Leroy Moore, Jr. is a Black Poet, Activist, Author and founder of Krip-Hop Nation. He also is one of the individuals that articulated the tenets of Disability Justice. He also helped co-found, with Patty Berne, Sins Invalid, a “disability justice based performance project that incubates and celebrates artists with disabilities, centralizing artists of color and LGBTQ / gender-variant artists as communities who have been historically marginalized.” (https://www.sinsinvalid.org/mission). We have students engage with Moore, Jr’s poems, interviews, and work on police violence against Black and Brown disabled people. We also have students watch performances from Sins Invalid, including their documentary An Unshamed Claim to Beauty in the Face of Invisibility. Moore Jr. has written a book Black Disabled Art History 101. In another class, students have read this text and created presentations about the artists and culture makers that Moore Jr. writes about.

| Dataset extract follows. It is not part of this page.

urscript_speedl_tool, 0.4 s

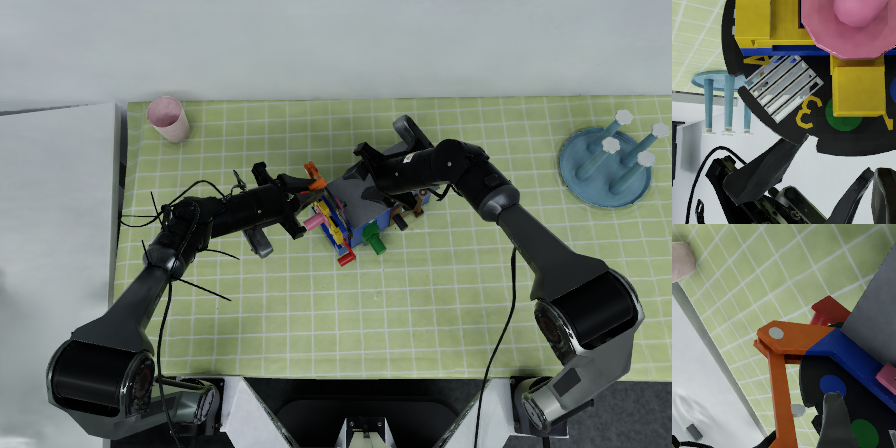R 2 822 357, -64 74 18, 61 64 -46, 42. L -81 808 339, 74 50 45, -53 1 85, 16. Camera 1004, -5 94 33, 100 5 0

All the Weight of Our Dreams: On Living Racialized Autism (edited by Lydia X.Y. Brown, E. Ashkenazy, and Morénike Giwa Onaiwu). https://autismandrace.com/ 

This text only features writing by autistic people of color, which is a rarity when narratives of white (mostly cisgender males) are assumed to be the main representative of autistic experience. The students read selections in this text to understand how systems of oppression interact in the lives of the authors. We talk about how we cannot adopt single-issue political stances (e.g. not just focus on disability) because systems of oppression often target individuals with multiple marginalized identities and experiences. Many of the pieces in the text discuss school segregation, police violence, and inability to access medical services. The students are better able to articulate the principles of disability justice after reading through this text. During the Spring 2021 semester, the editors of this collection announced that publication of the text would immediately be discontinued (https://autismandrace.com/all-the-weight-of-our-dreams-anthology/). We have stopped teaching this text but plan to teach the revised edition when it is available.

Open in Emergency: a Special Issue of Asian American Literary Review (edited by Mimi Khúc). https://www.aalrmag.org/shop/open-in-emergency 

This special issue is unlike anything our students have experienced before yet each semester students respond how they were desperately seeking something like it for years. A dynamic mix of poetry, visual art, hacking, a tarot deck, and other engaging pieces seek to decolonize mental health and to “collectively ask what Asian American unwellness looks like and how to tend to that unwellness.” In using these materials we have our students consider their own experiences of mental health/wellness/unwellness incorporating all their identities. Students at all levels of education are experiencing various levels of stress and unwellness. These materials help our students articulate what they need to prepare in an emergency. In the class, the students create their own mental health/wellness/unwellness boxes and share them with the class.

Intelligent Lives (film, 70 minutes, Dir. Dan Habib). https://intelligentlives.org/ 

Intelligent Lives is a film that questions assumptions about the “fixed” nature of intelligence. Micah is featured in the film along with Naomi Monplaisir and Naieer Shaheed. The website features many discussion questions and resources. After screening the film, we engage our students in a robust discussion of how racial status and systems of gender impact the opportunities of the three protagonists. We also discuss Naomi's experience of forced labor and segregation at Harold A. Birch Vocational School and how it is connected to historical experience of segregation due to eugenics and segregated education. The film also highlights the importance of challenging traditional methods of guardianship to enable individuals with intellectual disabilities to self-determine their lives.

We are grateful to Professor Alan Foley, Director of The Center on Human Policy and past School of Education Dean Joanna Masingila and interim Dean Kelly Chandler-Olcott for supporting our ability to co-teach. We also appreciate Dr. Katie Roquemore for her assistance with past iterations of the course and for first suggesting and teaching All the Weight of Our Dreams.